Quanto à política de trabalho e emprego, apesar de saber que o grupo
parlamentar tem sido inexcedível em trabalho, questionar, apresentar
requerimentos, projetos lei, etc. Todo esse enorme trabalho se tem
revelado pouco profícuo e sobretudo são iniciativas que enfrentam a
mesma muralha de silêncio informativo, uma muralha ainda maior que
aquela que cala as ações ecológicas.

Neste setor, enfrenta o Bloco um enorme desafio, a CGTP alinhada


(controlada) pelo PCP e a UGT pelo PS e PSD. É complicado um partido de
esquerda fazer valer as suas teses sociais sem um apoio entre as
organizações de trabalhadores, os sindicatos. Note-se que esse apoio terá
que ser completamente diferente do atual controlo que os partidos
políticos tradicionais exercem sobre os sindicatos e que tão prejudicial
tem sido aos próprios trabalhadores mas que apesar do definhamento das
centrais sindicais com enormes perdas no número de sindicalizados tem
feito inverter essa tendência controleira dos partidos sobre os sindicatos.

É uma luta paulatina e demorada a que o Bloco tem que desenvolver para
virar a situação sindical a seu favor, para além dos trabalhadores afetos ao
Bloco nos vários setores de trabalho se organizarem e começarem a
disputar as direções sindicais ao atual “status quo” é também uma luta
que tem que passar pelas ruas, inexoravelmente.

Na atual situação vivida pela classe trabalhadora portuguesa, sofrendo


ataques de toda a ordem aos seus direitos conquistados, o golpe final que
se prepara no setor público com a privatização dos últimos setores
lucrativos do Estado, com empresas recorrendo sistematicamente ao
trabalho temporário, precário e sem direitos, perante a generalização dos
“recibos verdes”, o encerramento de cada vez mais postos de trabalho, o
alastrar da praga dos salários em atraso, o desespero do alargar trágico do
desemprego, a todas estas situações urge dar resposta a contento. A
resposta a esses problemas, empenhada é certo, que tem sido feita na
Assembleia da República, não chega e tem-se revelado pouco eficaz. É
necessária maior contundência a este respeito nas intervenções que os
deputados tomam na AR, é imprescindivel que não se deixem enrodilhar
em comissões de trabalho que apenas servem para desviar as atenções
dos problemas reais do país e centrar o debate na defesa dos
trabalhadores, suas condições de vida, situação sócio-económica, direitos
e deveres, horário de trabalho, anos de serviço para a reforma, criação de
emprego, combate ao desemprego, trabalho precário e sem direitos.

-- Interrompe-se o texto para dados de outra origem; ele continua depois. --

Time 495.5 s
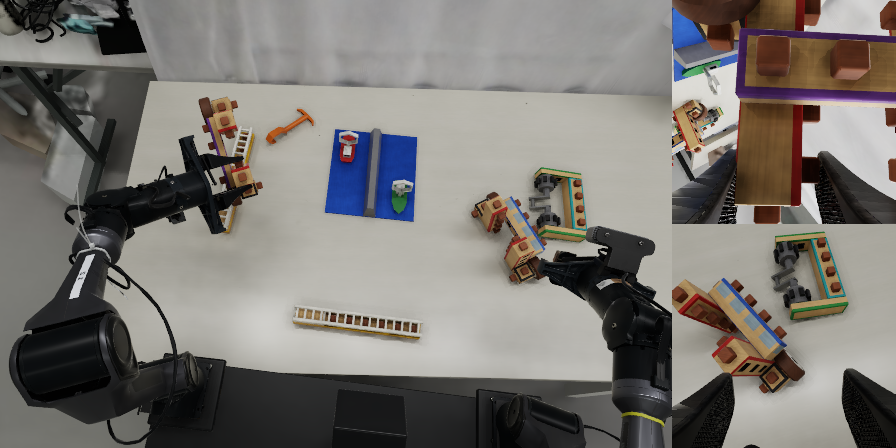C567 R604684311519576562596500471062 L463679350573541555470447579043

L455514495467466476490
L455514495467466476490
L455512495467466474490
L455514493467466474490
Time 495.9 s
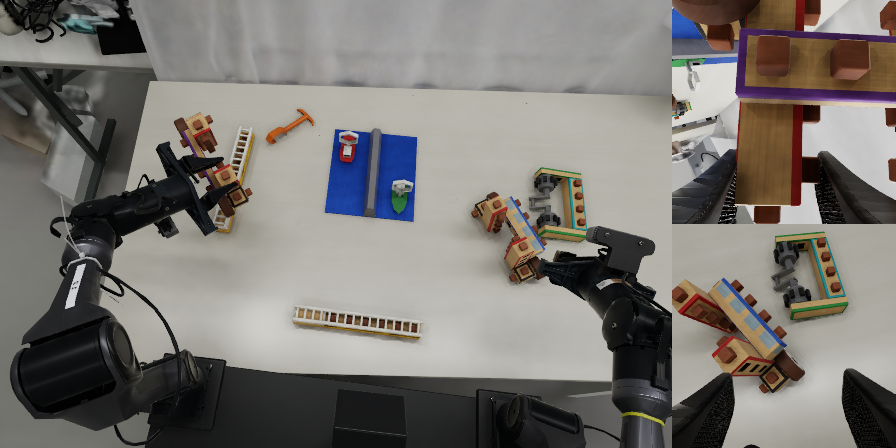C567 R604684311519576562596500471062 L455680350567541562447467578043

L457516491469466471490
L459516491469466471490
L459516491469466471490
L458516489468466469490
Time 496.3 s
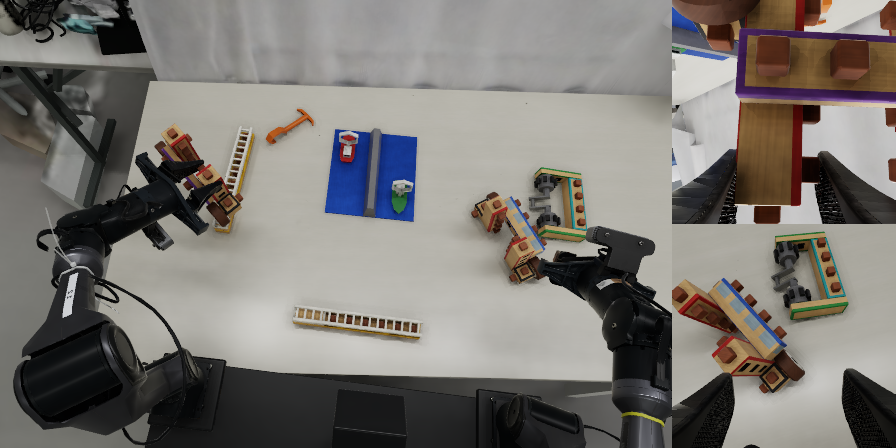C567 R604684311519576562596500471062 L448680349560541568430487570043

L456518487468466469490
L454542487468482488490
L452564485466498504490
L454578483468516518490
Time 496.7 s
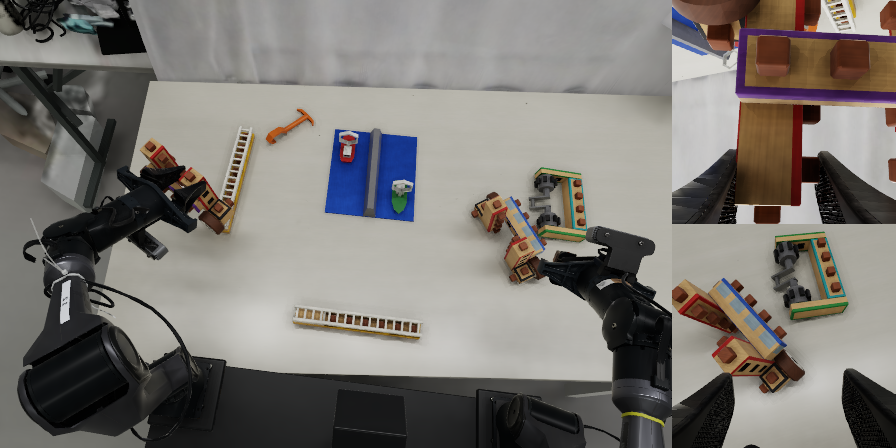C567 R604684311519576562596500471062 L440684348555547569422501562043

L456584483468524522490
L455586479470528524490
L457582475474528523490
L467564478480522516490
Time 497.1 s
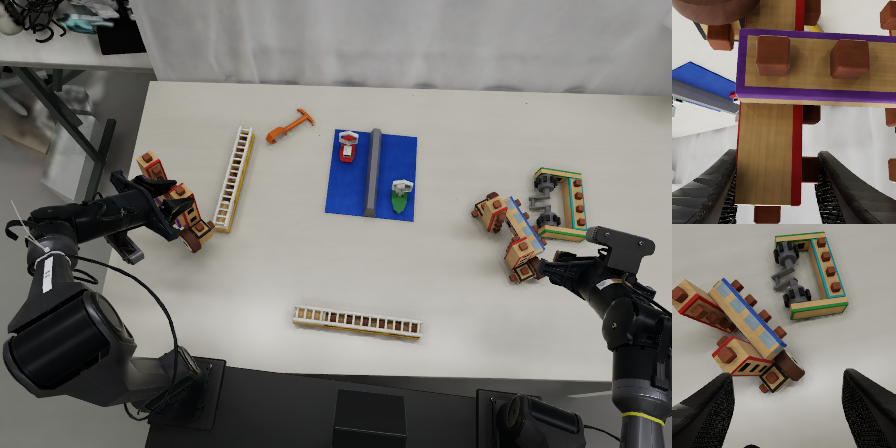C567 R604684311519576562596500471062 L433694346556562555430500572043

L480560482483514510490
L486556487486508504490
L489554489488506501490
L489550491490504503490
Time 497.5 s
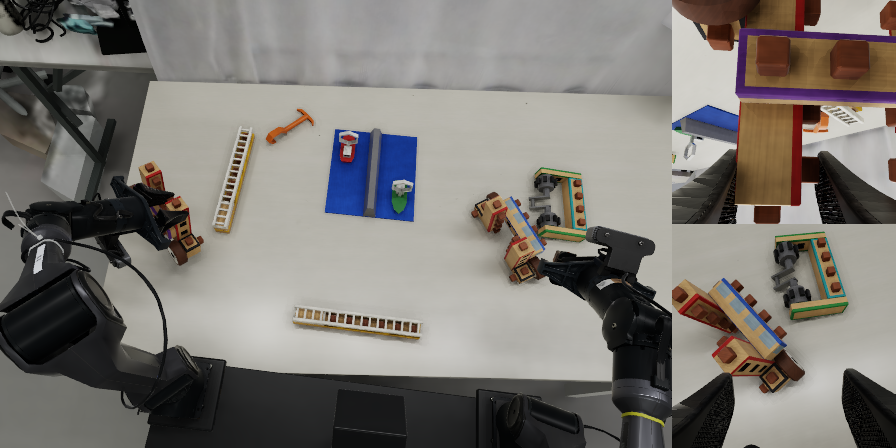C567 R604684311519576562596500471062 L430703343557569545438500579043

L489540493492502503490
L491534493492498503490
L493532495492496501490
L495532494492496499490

Além dessa tribuna combativa na AR é necessário ir para junto dos


trabalhadores, ouvir o que eles têm a dizer, apoiá-los nas suas lutas,
informá-los. É necessário agitar este país da sonolência em que caiu,
inclusive o Bloco. Neste aspeto, defesa dos postos de trabalho, luta contra
as privatizações, contra o desemprego, tem lutado mais um pequeno
partido como o POUS que o Bloco no alto do seu explendor de 10% e 16
deputados. Agir é preciso! Agitar imprescindivel!

Outro campo onde tem sido dificil ao Bloco afirmar-se é o domínio


autárquico, mas a esse tema voltarei noutra altura dado que este post já
vai longo.

Temos pois o Bloco perante o seu labirinto: ou age e põe este país a gritar
a sua sede de justiça, liberdade e democracia, de trabalho com direitos e
futuro, ou arrisca-se a morrer, mas de morte lenta.